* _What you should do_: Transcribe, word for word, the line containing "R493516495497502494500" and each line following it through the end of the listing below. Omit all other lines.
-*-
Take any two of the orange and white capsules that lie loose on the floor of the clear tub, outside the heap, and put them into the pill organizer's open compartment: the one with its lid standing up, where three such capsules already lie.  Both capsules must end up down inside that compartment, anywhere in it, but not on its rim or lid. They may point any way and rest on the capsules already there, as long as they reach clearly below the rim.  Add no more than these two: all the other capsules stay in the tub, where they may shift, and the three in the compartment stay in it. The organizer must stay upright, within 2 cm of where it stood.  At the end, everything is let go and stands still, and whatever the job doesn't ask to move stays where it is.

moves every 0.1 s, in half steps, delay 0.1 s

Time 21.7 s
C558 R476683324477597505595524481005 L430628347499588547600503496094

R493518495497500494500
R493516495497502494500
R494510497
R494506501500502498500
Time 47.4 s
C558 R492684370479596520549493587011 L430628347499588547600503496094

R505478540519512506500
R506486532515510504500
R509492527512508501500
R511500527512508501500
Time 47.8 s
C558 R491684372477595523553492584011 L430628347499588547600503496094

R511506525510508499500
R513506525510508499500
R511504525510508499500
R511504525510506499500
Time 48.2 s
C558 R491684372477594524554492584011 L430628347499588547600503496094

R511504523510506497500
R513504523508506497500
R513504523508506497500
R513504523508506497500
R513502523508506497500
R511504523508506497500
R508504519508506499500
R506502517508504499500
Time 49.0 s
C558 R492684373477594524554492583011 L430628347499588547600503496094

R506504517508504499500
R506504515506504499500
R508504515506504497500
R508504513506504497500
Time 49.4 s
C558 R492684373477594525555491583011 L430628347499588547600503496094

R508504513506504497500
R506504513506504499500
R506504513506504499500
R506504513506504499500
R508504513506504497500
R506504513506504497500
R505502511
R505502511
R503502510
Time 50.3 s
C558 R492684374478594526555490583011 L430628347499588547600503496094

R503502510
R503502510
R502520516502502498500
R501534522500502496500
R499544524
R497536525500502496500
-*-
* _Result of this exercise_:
R493516495497502494500
R494510497
R494506501500502498500
Time 47.4 s
C558 R492684370479596520549493587011 L430628347499588547600503496094

R505478540519512506500
R506486532515510504500
R509492527512508501500
R511500527512508501500
Time 47.8 s
C558 R491684372477595523553492584011 L430628347499588547600503496094

R511506525510508499500
R513506525510508499500
R511504525510508499500
R511504525510506499500
Time 48.2 s
C558 R491684372477594524554492584011 L430628347499588547600503496094

R511504523510506497500
R513504523508506497500
R513504523508506497500
R513504523508506497500
R513502523508506497500
R511504523508506497500
R508504519508506499500
R506502517508504499500
Time 49.0 s
C558 R492684373477594524554492583011 L430628347499588547600503496094

R506504517508504499500
R506504515506504499500
R508504515506504497500
R508504513506504497500
Time 49.4 s
C558 R492684373477594525555491583011 L430628347499588547600503496094

R508504513506504497500
R506504513506504499500
R506504513506504499500
R506504513506504499500
R508504513506504497500
R506504513506504497500
R505502511
R505502511
R503502510
Time 50.3 s
C558 R492684374478594526555490583011 L430628347499588547600503496094

R503502510
R503502510
R502520516502502498500
R501534522500502496500
R499544524
R497536525500502496500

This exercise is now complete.